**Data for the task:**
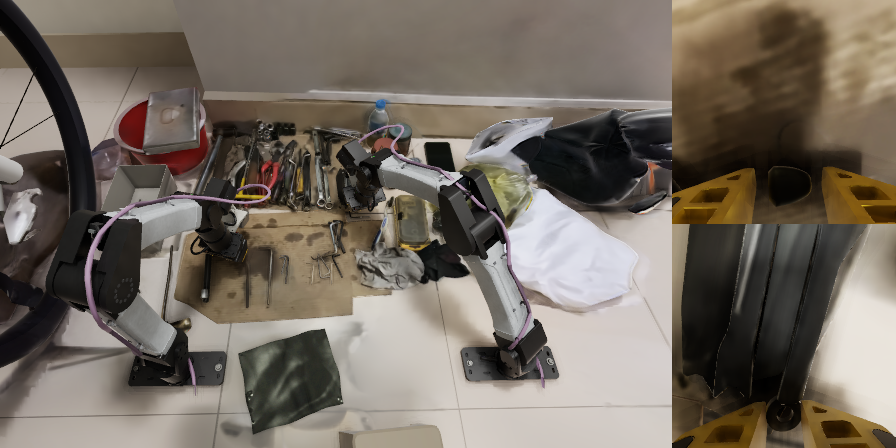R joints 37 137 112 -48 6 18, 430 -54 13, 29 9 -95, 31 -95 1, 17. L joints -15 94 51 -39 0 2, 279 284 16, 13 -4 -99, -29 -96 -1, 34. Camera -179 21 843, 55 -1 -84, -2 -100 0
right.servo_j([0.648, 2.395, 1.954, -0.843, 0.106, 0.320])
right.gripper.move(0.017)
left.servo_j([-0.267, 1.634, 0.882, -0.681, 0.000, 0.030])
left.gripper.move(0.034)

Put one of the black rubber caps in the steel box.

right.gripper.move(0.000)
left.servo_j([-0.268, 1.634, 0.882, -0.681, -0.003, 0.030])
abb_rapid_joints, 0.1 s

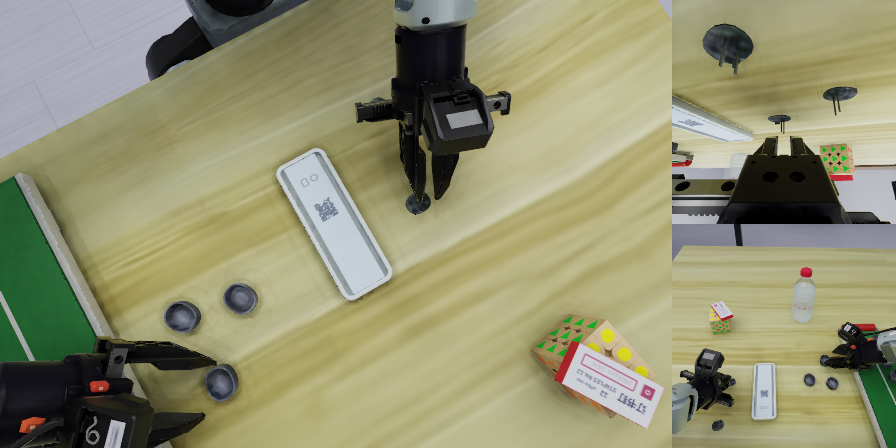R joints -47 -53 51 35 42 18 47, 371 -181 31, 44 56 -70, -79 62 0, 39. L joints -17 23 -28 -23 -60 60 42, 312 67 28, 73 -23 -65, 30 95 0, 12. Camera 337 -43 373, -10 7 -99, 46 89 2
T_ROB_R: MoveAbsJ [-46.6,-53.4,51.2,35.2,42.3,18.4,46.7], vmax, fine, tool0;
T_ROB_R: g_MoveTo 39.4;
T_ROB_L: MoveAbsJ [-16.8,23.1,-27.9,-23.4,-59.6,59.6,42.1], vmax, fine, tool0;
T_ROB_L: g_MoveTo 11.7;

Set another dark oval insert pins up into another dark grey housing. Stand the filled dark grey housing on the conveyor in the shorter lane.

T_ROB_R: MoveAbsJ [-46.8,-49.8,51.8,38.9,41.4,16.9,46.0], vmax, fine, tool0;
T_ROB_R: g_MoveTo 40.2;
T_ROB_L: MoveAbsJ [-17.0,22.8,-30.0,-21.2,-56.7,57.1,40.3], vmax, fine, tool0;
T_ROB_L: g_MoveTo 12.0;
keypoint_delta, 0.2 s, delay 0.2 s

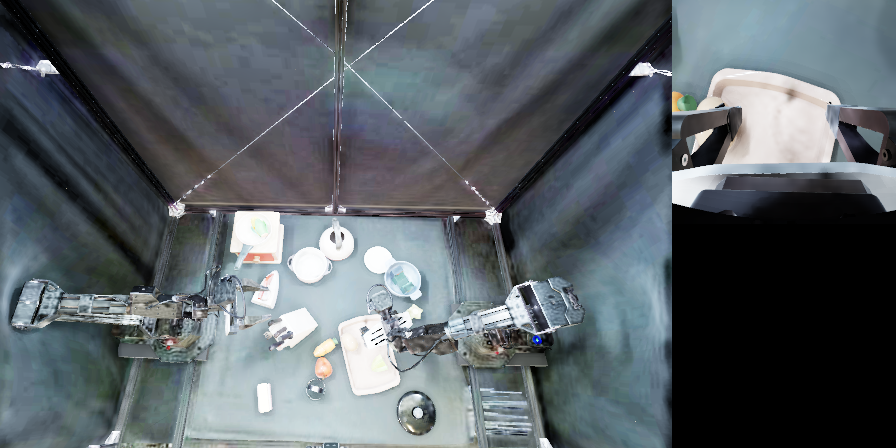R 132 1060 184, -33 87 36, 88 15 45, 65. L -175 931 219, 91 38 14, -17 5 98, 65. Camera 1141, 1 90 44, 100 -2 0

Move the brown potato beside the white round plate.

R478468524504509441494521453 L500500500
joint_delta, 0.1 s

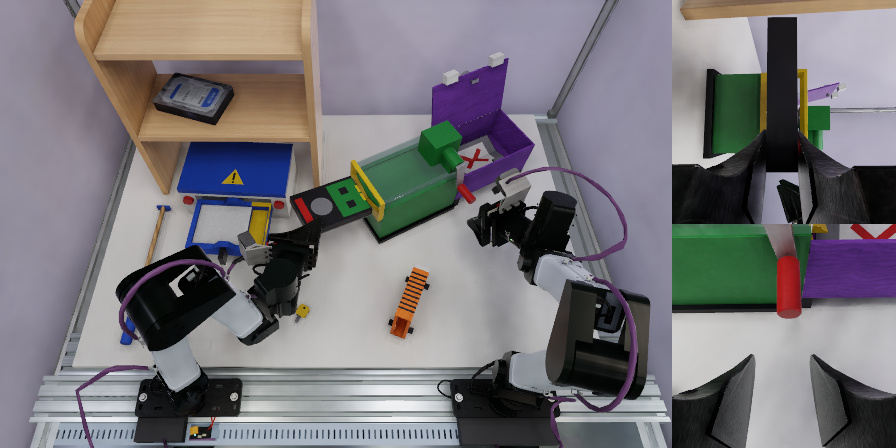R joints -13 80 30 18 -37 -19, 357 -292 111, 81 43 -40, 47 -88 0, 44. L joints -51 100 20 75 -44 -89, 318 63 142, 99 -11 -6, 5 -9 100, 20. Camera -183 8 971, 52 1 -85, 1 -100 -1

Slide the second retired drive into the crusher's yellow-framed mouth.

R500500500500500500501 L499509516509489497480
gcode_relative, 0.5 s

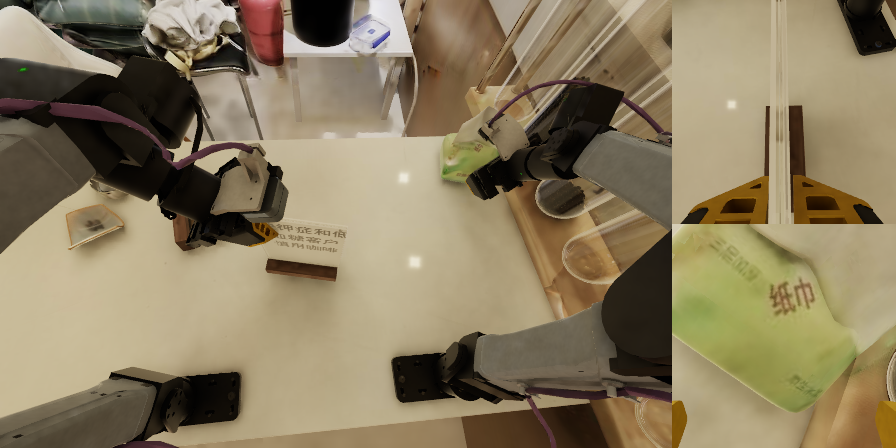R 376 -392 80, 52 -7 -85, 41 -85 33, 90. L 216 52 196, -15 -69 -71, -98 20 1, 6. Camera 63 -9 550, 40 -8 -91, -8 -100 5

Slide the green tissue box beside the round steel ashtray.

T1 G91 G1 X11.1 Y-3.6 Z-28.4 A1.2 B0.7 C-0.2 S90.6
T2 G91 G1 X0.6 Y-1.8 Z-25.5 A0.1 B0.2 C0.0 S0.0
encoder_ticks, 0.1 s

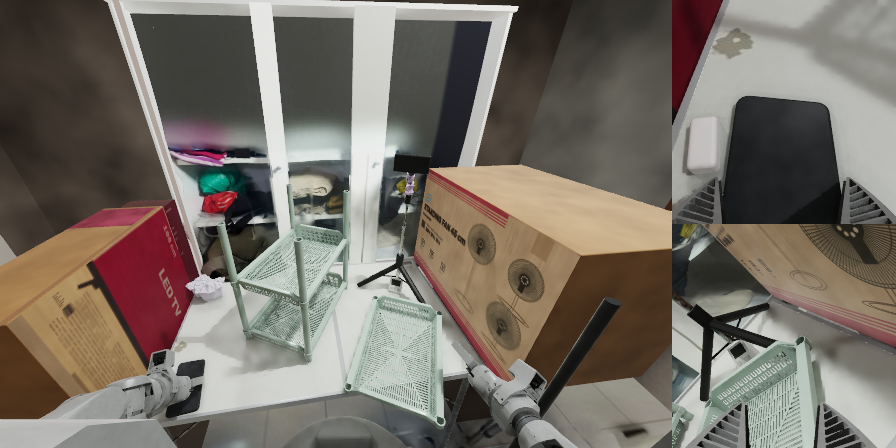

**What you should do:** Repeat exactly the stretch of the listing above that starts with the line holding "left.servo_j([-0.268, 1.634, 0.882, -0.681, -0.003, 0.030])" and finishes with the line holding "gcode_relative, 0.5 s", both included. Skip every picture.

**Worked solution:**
left.servo_j([-0.268, 1.634, 0.882, -0.681, -0.003, 0.030])
abb_rapid_joints, 0.1 s

R joints -47 -53 51 35 42 18 47, 371 -181 31, 44 56 -70, -79 62 0, 39. L joints -17 23 -28 -23 -60 60 42, 312 67 28, 73 -23 -65, 30 95 0, 12. Camera 337 -43 373, -10 7 -99, 46 89 2
T_ROB_R: MoveAbsJ [-46.6,-53.4,51.2,35.2,42.3,18.4,46.7], vmax, fine, tool0;
T_ROB_R: g_MoveTo 39.4;
T_ROB_L: MoveAbsJ [-16.8,23.1,-27.9,-23.4,-59.6,59.6,42.1], vmax, fine, tool0;
T_ROB_L: g_MoveTo 11.7;

Set another dark oval insert pins up into another dark grey housing. Stand the filled dark grey housing on the conveyor in the shorter lane.

T_ROB_R: MoveAbsJ [-46.8,-49.8,51.8,38.9,41.4,16.9,46.0], vmax, fine, tool0;
T_ROB_R: g_MoveTo 40.2;
T_ROB_L: MoveAbsJ [-17.0,22.8,-30.0,-21.2,-56.7,57.1,40.3], vmax, fine, tool0;
T_ROB_L: g_MoveTo 12.0;
keypoint_delta, 0.2 s, delay 0.2 s

R 132 1060 184, -33 87 36, 88 15 45, 65. L -175 931 219, 91 38 14, -17 5 98, 65. Camera 1141, 1 90 44, 100 -2 0

Move the brown potato beside the white round plate.

R478468524504509441494521453 L500500500
joint_delta, 0.1 s

R joints -13 80 30 18 -37 -19, 357 -292 111, 81 43 -40, 47 -88 0, 44. L joints -51 100 20 75 -44 -89, 318 63 142, 99 -11 -6, 5 -9 100, 20. Camera -183 8 971, 52 1 -85, 1 -100 -1

Slide the second retired drive into the crusher's yellow-framed mouth.

R500500500500500500501 L499509516509489497480
gcode_relative, 0.5 s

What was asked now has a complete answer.